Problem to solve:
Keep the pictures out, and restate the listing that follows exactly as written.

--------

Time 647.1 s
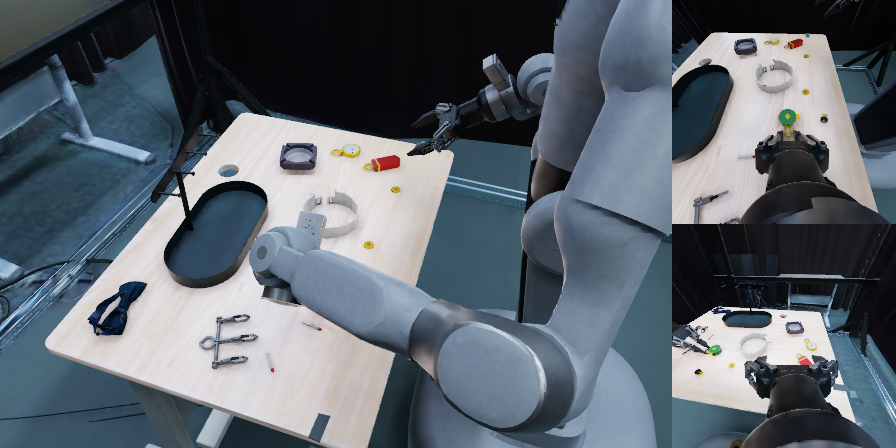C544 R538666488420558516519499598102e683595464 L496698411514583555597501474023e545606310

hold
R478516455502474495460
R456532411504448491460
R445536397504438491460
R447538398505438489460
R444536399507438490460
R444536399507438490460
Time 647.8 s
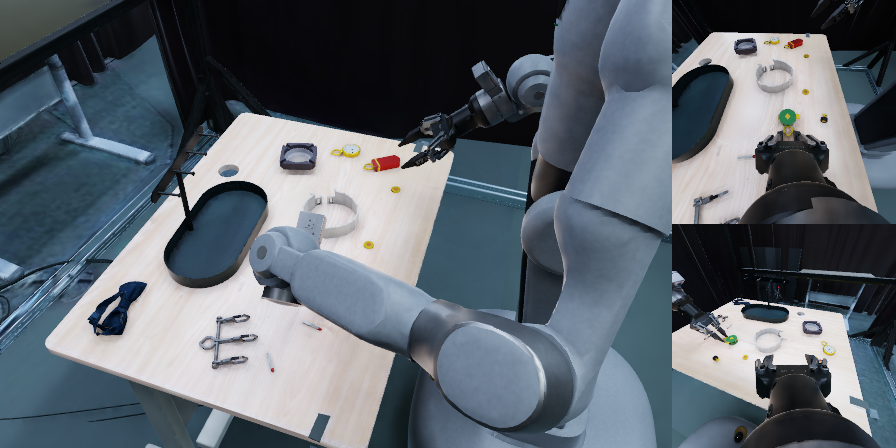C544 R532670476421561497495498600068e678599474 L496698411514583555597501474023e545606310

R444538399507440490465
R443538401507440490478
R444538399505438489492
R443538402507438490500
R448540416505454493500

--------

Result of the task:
Time 647.1 s
C544 R538666488420558516519499598102e683595464 L496698411514583555597501474023e545606310

hold
R478516455502474495460
R456532411504448491460
R445536397504438491460
R447538398505438489460
R444536399507438490460
R444536399507438490460
Time 647.8 s
C544 R532670476421561497495498600068e678599474 L496698411514583555597501474023e545606310

R444538399507440490465
R443538401507440490478
R444538399505438489492
R443538402507438490500
R448540416505454493500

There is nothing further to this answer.